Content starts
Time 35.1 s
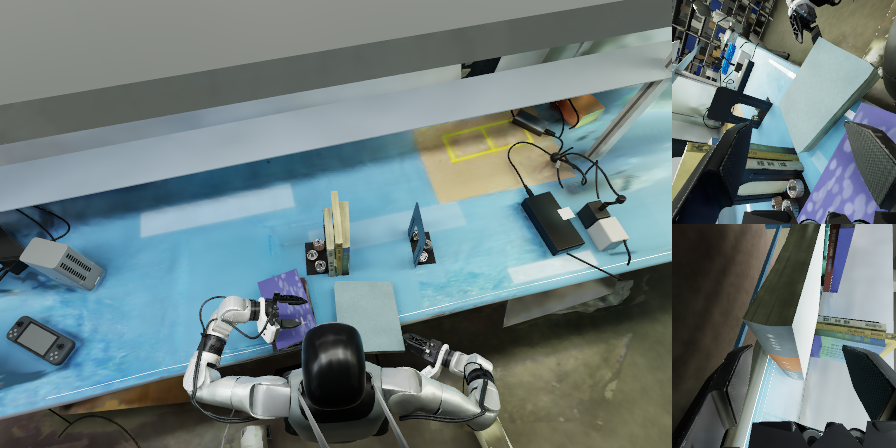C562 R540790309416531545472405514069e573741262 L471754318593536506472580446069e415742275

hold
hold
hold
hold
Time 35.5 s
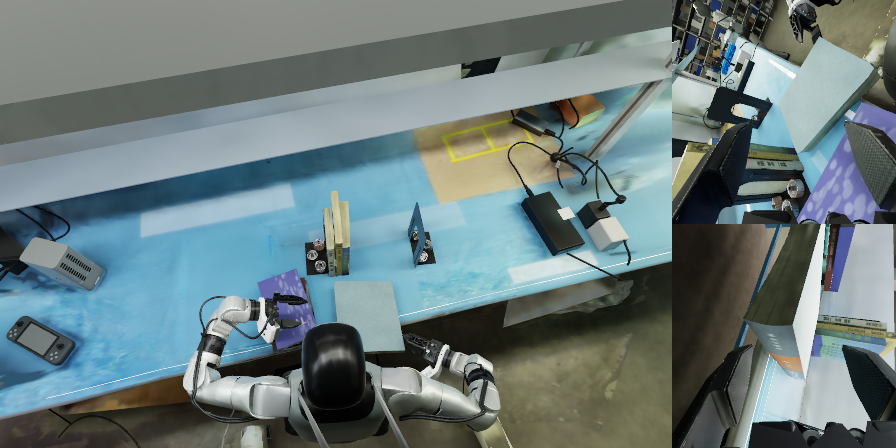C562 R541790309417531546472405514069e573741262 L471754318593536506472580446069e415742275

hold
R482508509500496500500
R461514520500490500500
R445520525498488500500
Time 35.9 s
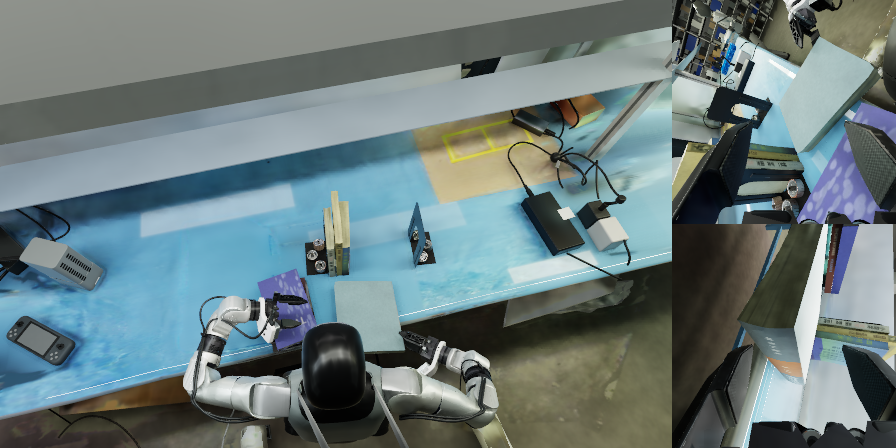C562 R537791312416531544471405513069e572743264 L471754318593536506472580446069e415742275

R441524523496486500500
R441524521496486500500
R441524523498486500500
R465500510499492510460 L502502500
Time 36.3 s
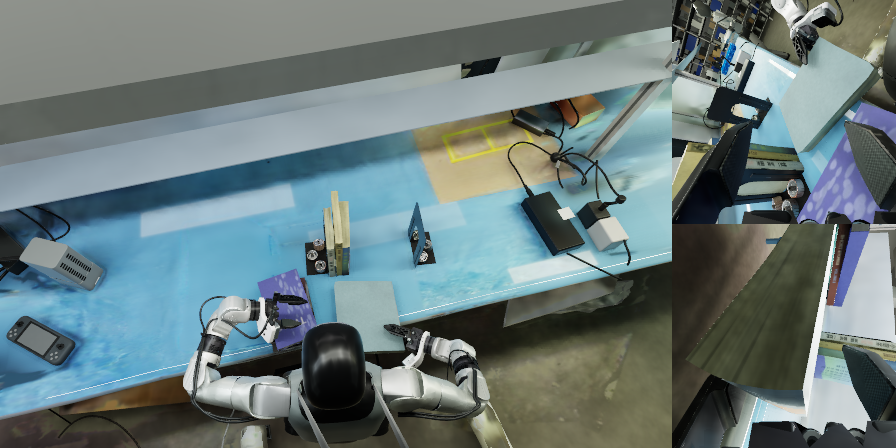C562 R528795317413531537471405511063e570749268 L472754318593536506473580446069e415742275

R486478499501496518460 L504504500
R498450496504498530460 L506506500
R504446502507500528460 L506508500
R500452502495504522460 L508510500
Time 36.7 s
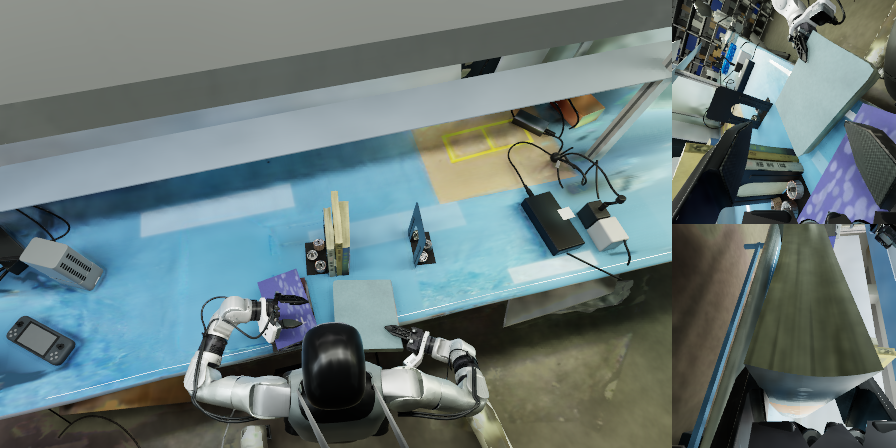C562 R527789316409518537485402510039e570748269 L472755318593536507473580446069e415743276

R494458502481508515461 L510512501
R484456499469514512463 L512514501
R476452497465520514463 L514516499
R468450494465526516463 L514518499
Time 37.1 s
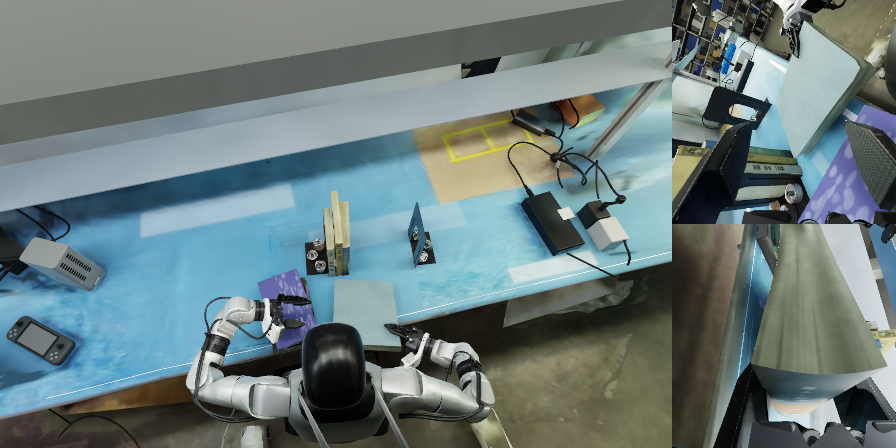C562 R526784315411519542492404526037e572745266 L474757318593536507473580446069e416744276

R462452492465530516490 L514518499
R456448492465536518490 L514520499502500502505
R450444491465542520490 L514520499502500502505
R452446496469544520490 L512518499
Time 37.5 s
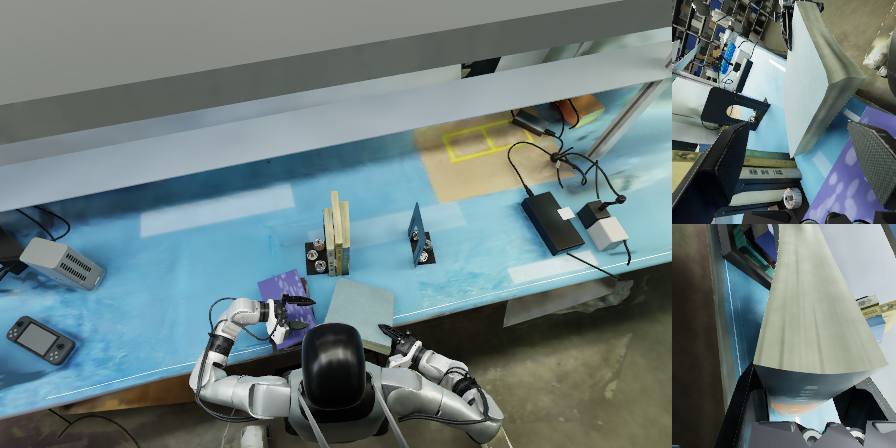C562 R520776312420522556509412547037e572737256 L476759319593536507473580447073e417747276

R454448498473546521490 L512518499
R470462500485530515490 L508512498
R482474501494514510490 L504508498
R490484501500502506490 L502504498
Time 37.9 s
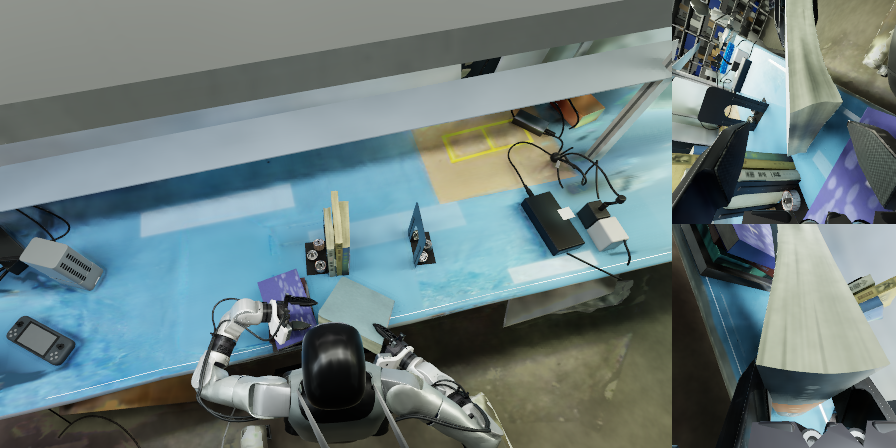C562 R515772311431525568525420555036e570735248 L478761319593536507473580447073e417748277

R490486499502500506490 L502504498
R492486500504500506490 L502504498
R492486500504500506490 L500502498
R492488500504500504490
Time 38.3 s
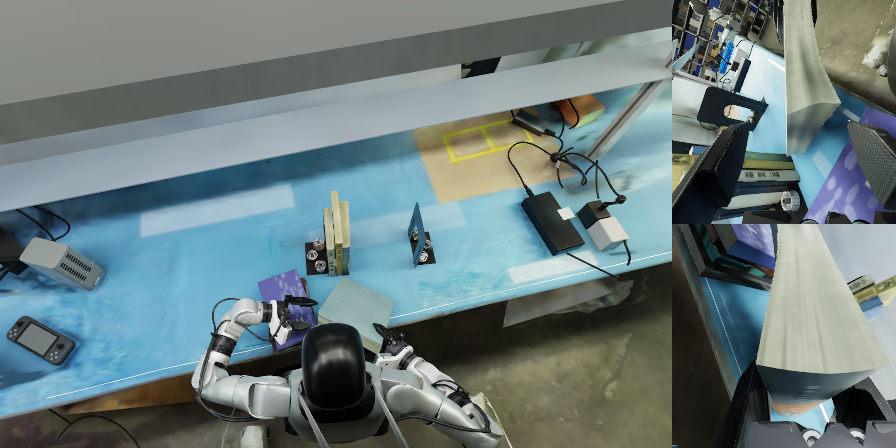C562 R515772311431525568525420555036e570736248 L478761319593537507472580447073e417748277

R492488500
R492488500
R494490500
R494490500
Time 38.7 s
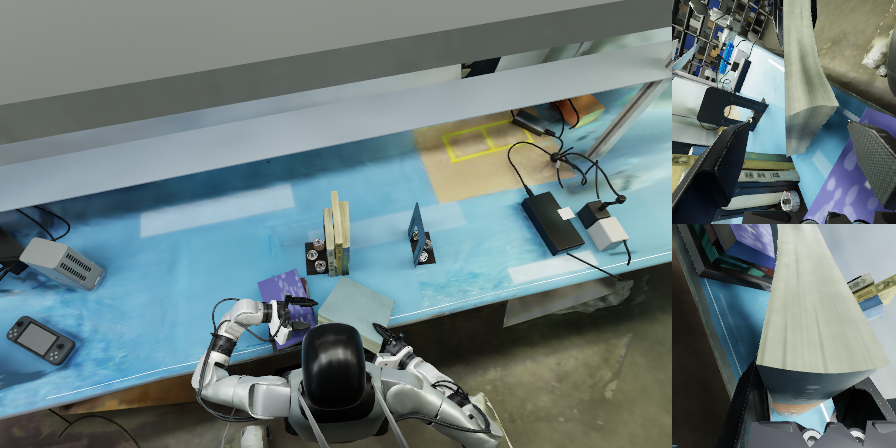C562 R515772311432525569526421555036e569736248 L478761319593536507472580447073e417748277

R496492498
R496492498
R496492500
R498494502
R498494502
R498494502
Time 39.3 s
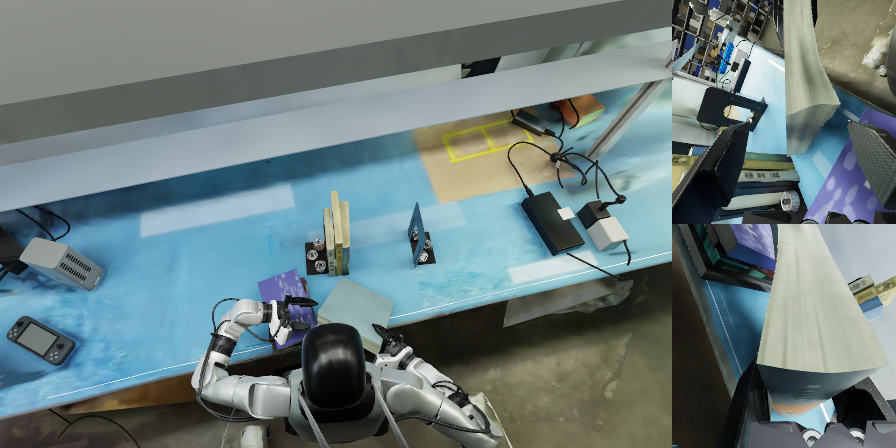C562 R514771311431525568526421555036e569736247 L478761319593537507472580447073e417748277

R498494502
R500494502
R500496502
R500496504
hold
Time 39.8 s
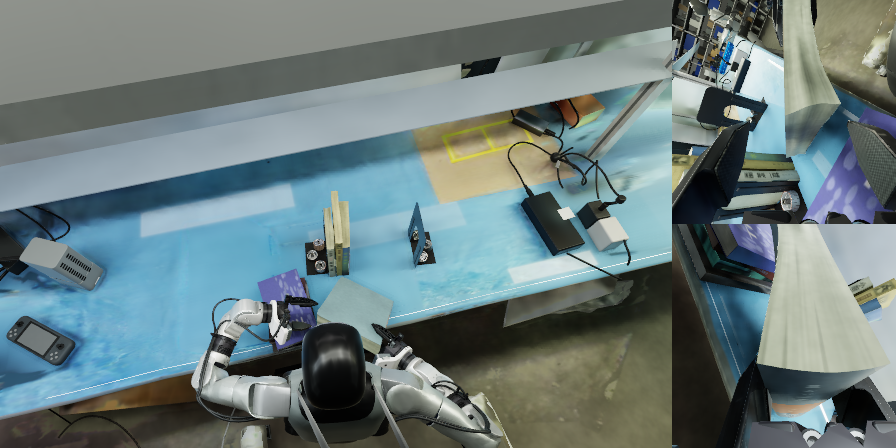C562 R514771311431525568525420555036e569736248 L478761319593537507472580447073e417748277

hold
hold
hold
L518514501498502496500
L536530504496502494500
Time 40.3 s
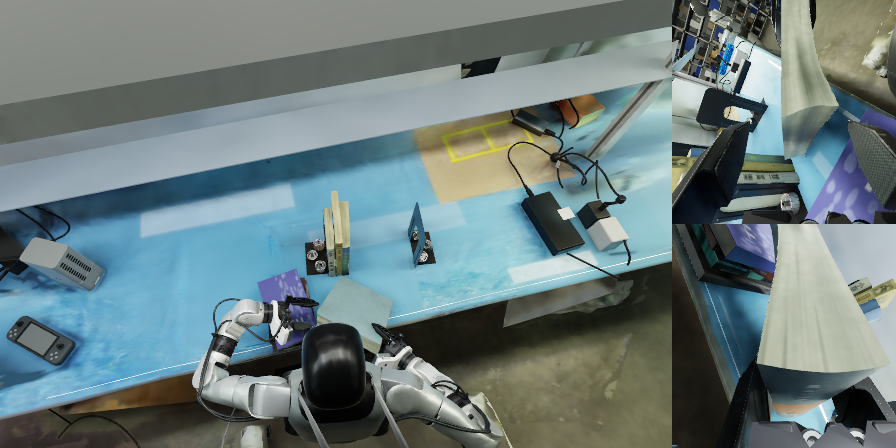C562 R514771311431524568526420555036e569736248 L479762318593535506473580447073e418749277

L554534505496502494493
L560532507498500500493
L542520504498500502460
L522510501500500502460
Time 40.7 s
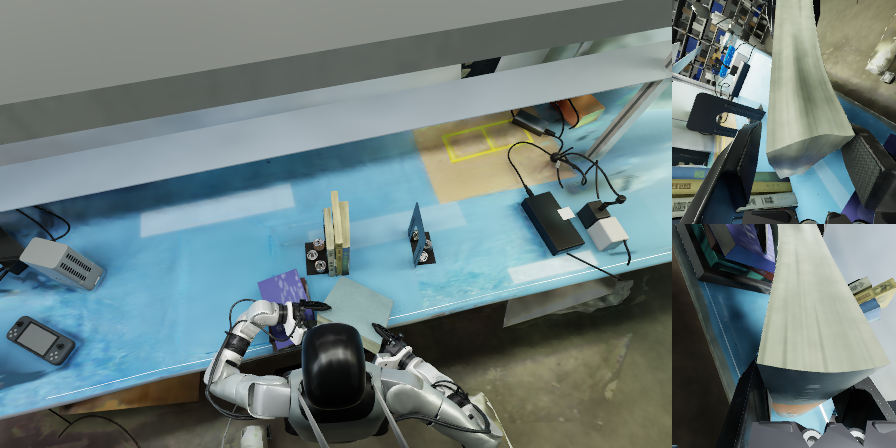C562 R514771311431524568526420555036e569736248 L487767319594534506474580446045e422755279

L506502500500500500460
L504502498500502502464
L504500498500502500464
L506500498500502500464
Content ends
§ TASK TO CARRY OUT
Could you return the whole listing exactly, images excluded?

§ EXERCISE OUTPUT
Time 35.1 s
C562 R540790309416531545472405514069e573741262 L471754318593536506472580446069e415742275

hold
hold
hold
hold
Time 35.5 s
C562 R541790309417531546472405514069e573741262 L471754318593536506472580446069e415742275

hold
R482508509500496500500
R461514520500490500500
R445520525498488500500
Time 35.9 s
C562 R537791312416531544471405513069e572743264 L471754318593536506472580446069e415742275

R441524523496486500500
R441524521496486500500
R441524523498486500500
R465500510499492510460 L502502500
Time 36.3 s
C562 R528795317413531537471405511063e570749268 L472754318593536506473580446069e415742275

R486478499501496518460 L504504500
R498450496504498530460 L506506500
R504446502507500528460 L506508500
R500452502495504522460 L508510500
Time 36.7 s
C562 R527789316409518537485402510039e570748269 L472755318593536507473580446069e415743276

R494458502481508515461 L510512501
R484456499469514512463 L512514501
R476452497465520514463 L514516499
R468450494465526516463 L514518499
Time 37.1 s
C562 R526784315411519542492404526037e572745266 L474757318593536507473580446069e416744276

R462452492465530516490 L514518499
R456448492465536518490 L514520499502500502505
R450444491465542520490 L514520499502500502505
R452446496469544520490 L512518499
Time 37.5 s
C562 R520776312420522556509412547037e572737256 L476759319593536507473580447073e417747276

R454448498473546521490 L512518499
R470462500485530515490 L508512498
R482474501494514510490 L504508498
R490484501500502506490 L502504498
Time 37.9 s
C562 R515772311431525568525420555036e570735248 L478761319593536507473580447073e417748277

R490486499502500506490 L502504498
R492486500504500506490 L502504498
R492486500504500506490 L500502498
R492488500504500504490
Time 38.3 s
C562 R515772311431525568525420555036e570736248 L478761319593537507472580447073e417748277

R492488500
R492488500
R494490500
R494490500
Time 38.7 s
C562 R515772311432525569526421555036e569736248 L478761319593536507472580447073e417748277

R496492498
R496492498
R496492500
R498494502
R498494502
R498494502
Time 39.3 s
C562 R514771311431525568526421555036e569736247 L478761319593537507472580447073e417748277

R498494502
R500494502
R500496502
R500496504
hold
Time 39.8 s
C562 R514771311431525568525420555036e569736248 L478761319593537507472580447073e417748277

hold
hold
hold
L518514501498502496500
L536530504496502494500
Time 40.3 s
C562 R514771311431524568526420555036e569736248 L479762318593535506473580447073e418749277

L554534505496502494493
L560532507498500500493
L542520504498500502460
L522510501500500502460
Time 40.7 s
C562 R514771311431524568526420555036e569736248 L487767319594534506474580446045e422755279

L506502500500500500460
L504502498500502502464
L504500498500502500464
L506500498500502500464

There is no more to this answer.